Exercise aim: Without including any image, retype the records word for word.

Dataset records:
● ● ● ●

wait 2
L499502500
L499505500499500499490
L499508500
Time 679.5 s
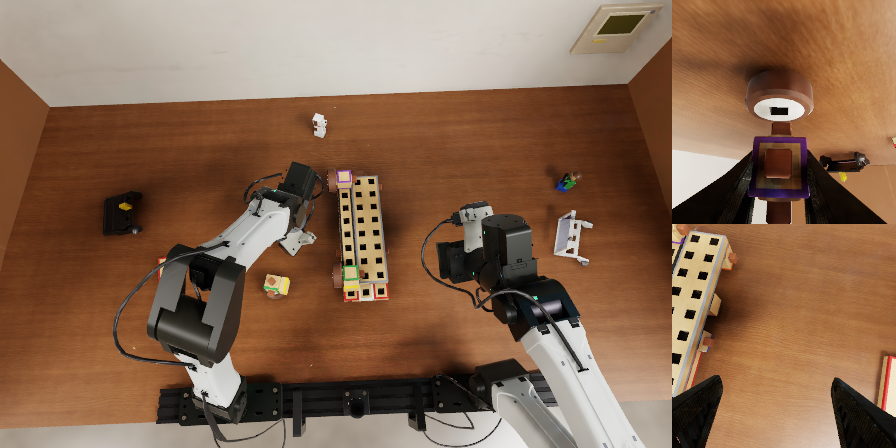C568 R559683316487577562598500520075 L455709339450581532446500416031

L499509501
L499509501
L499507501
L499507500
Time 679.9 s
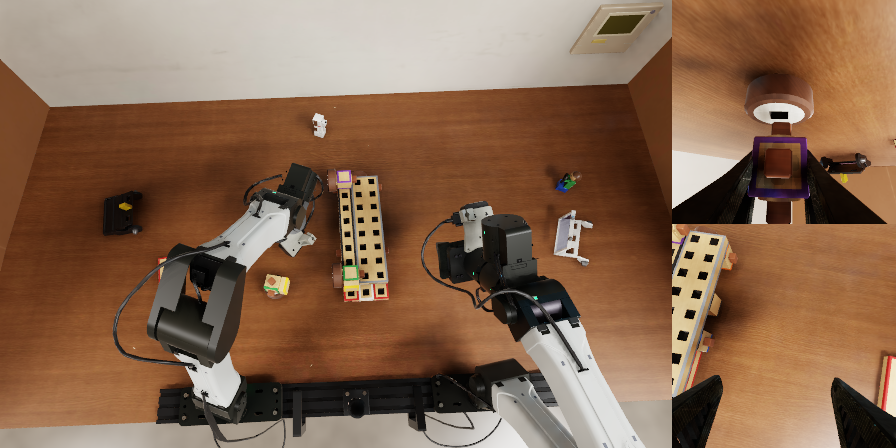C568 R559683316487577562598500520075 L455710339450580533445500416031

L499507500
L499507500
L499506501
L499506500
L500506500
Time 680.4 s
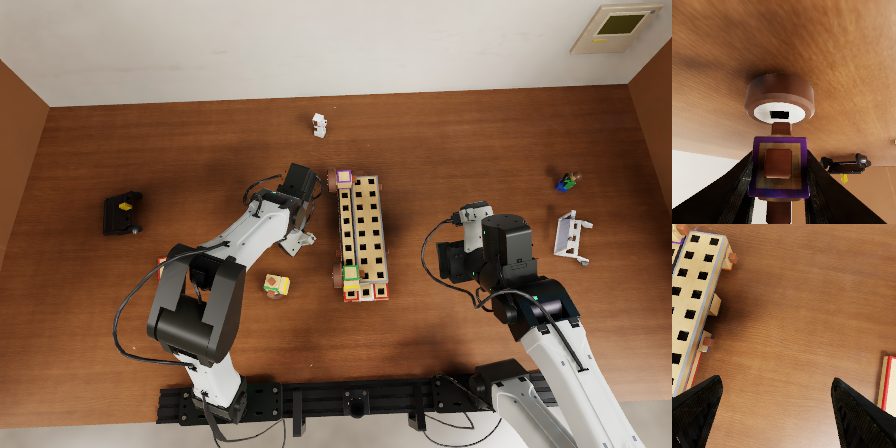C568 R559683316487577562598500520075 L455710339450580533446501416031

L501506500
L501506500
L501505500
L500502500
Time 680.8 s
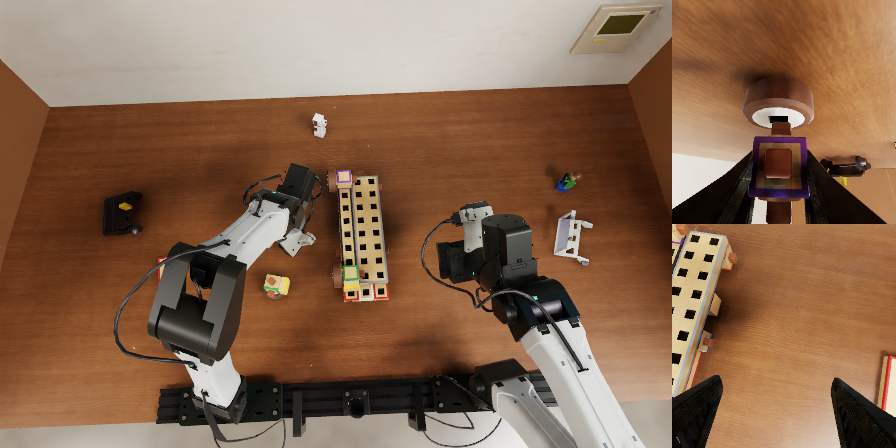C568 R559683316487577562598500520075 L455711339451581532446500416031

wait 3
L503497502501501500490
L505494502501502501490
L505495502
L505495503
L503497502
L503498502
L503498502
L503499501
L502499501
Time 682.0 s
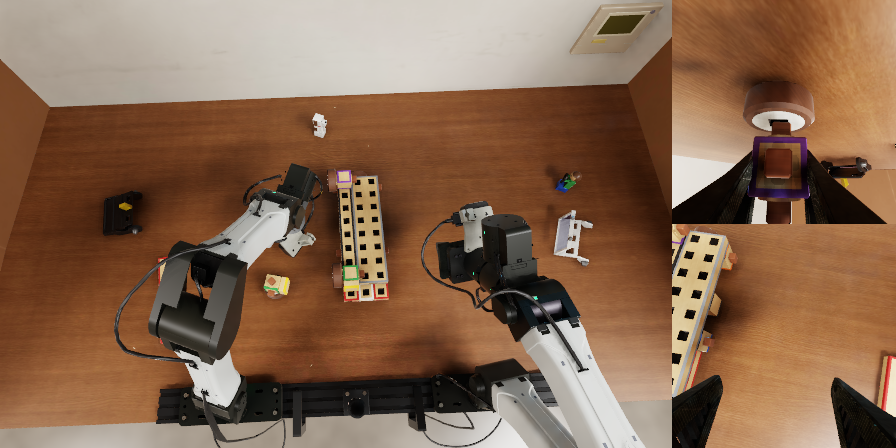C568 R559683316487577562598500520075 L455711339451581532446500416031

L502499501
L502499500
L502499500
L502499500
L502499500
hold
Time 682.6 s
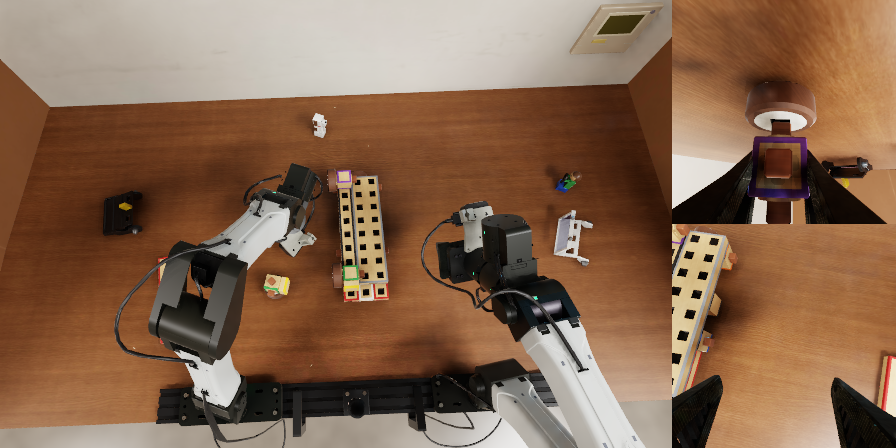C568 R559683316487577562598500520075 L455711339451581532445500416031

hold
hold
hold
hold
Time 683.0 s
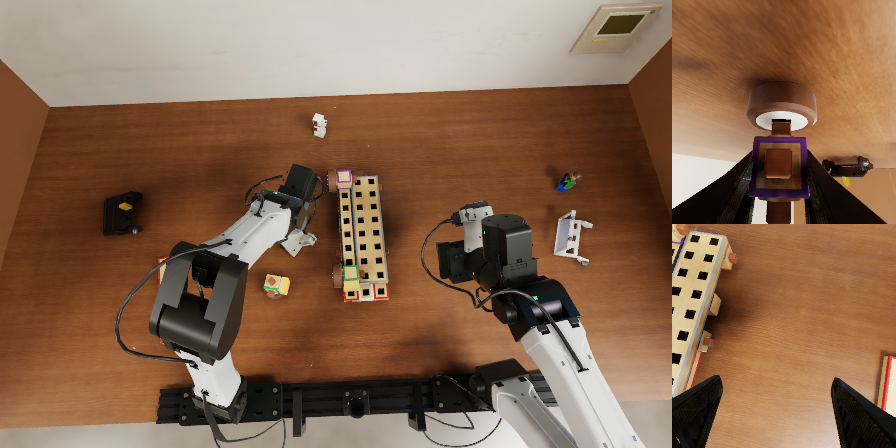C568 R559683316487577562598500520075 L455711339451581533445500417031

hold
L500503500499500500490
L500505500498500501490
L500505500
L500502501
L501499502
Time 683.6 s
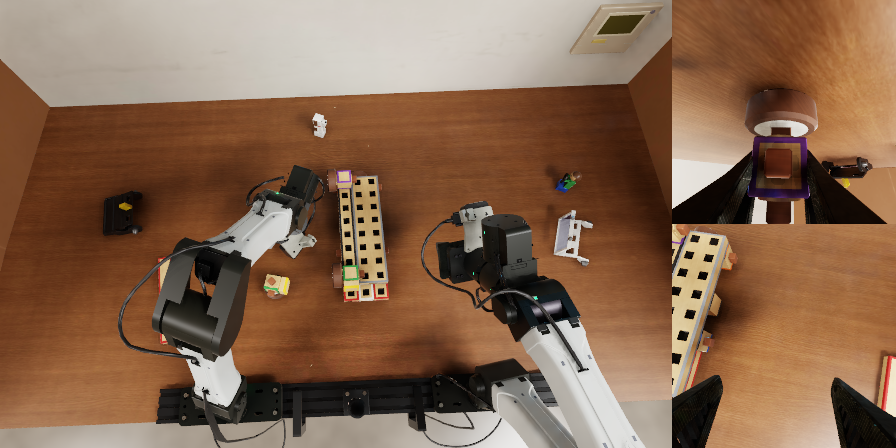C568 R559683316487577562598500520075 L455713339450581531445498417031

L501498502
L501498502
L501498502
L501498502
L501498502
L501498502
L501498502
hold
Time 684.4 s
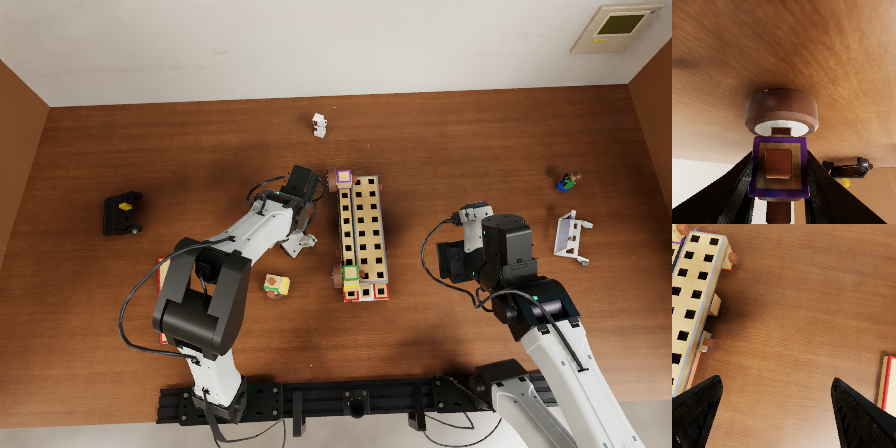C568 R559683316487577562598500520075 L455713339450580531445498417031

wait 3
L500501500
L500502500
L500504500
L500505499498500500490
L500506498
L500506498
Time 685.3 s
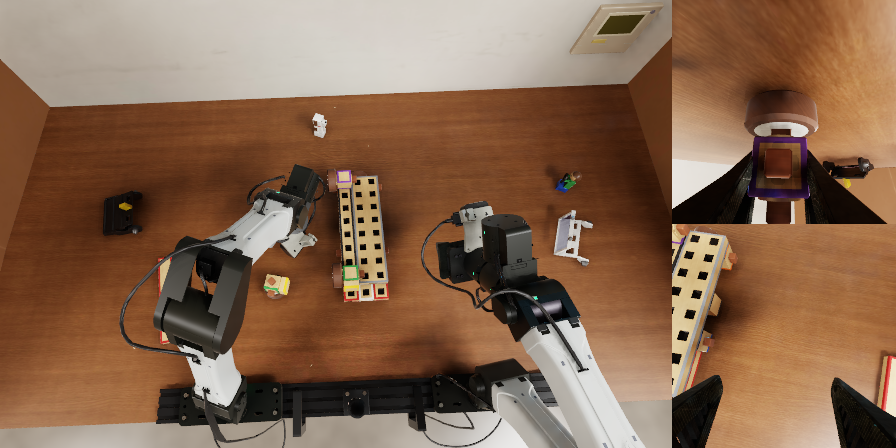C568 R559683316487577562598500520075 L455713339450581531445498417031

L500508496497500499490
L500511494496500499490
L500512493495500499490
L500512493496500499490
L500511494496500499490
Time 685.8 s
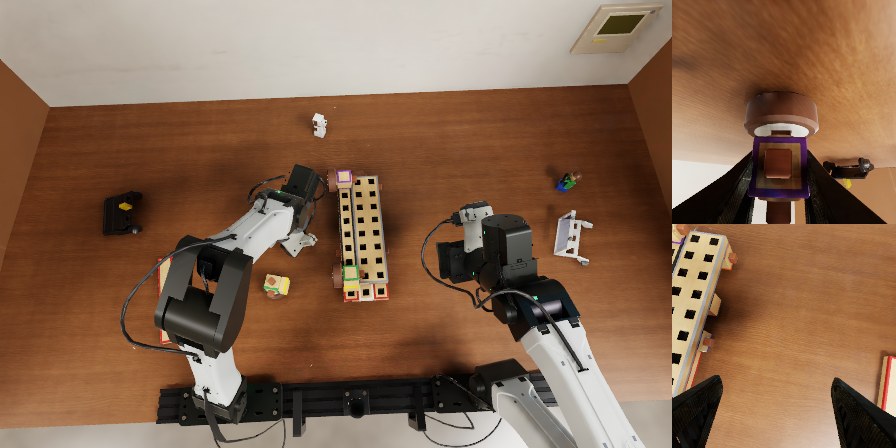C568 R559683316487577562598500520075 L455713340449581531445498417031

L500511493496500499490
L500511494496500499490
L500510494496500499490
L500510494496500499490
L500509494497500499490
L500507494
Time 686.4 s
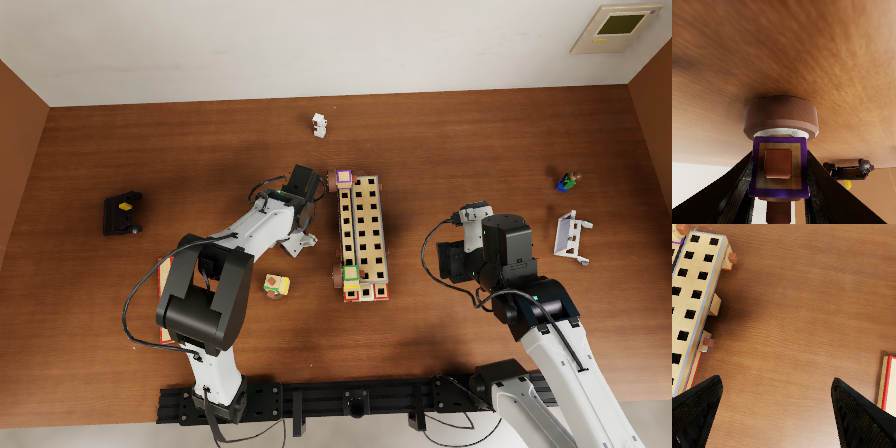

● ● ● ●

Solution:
wait 2
L499502500
L499505500499500499490
L499508500
Time 679.5 s
C568 R559683316487577562598500520075 L455709339450581532446500416031

L499509501
L499509501
L499507501
L499507500
Time 679.9 s
C568 R559683316487577562598500520075 L455710339450580533445500416031

L499507500
L499507500
L499506501
L499506500
L500506500
Time 680.4 s
C568 R559683316487577562598500520075 L455710339450580533446501416031

L501506500
L501506500
L501505500
L500502500
Time 680.8 s
C568 R559683316487577562598500520075 L455711339451581532446500416031

wait 3
L503497502501501500490
L505494502501502501490
L505495502
L505495503
L503497502
L503498502
L503498502
L503499501
L502499501
Time 682.0 s
C568 R559683316487577562598500520075 L455711339451581532446500416031

L502499501
L502499500
L502499500
L502499500
L502499500
hold
Time 682.6 s
C568 R559683316487577562598500520075 L455711339451581532445500416031

hold
hold
hold
hold
Time 683.0 s
C568 R559683316487577562598500520075 L455711339451581533445500417031

hold
L500503500499500500490
L500505500498500501490
L500505500
L500502501
L501499502
Time 683.6 s
C568 R559683316487577562598500520075 L455713339450581531445498417031

L501498502
L501498502
L501498502
L501498502
L501498502
L501498502
L501498502
hold
Time 684.4 s
C568 R559683316487577562598500520075 L455713339450580531445498417031

wait 3
L500501500
L500502500
L500504500
L500505499498500500490
L500506498
L500506498
Time 685.3 s
C568 R559683316487577562598500520075 L455713339450581531445498417031

L500508496497500499490
L500511494496500499490
L500512493495500499490
L500512493496500499490
L500511494496500499490
Time 685.8 s
C568 R559683316487577562598500520075 L455713340449581531445498417031

L500511493496500499490
L500511494496500499490
L500510494496500499490
L500510494496500499490
L500509494497500499490
L500507494
Time 686.4 s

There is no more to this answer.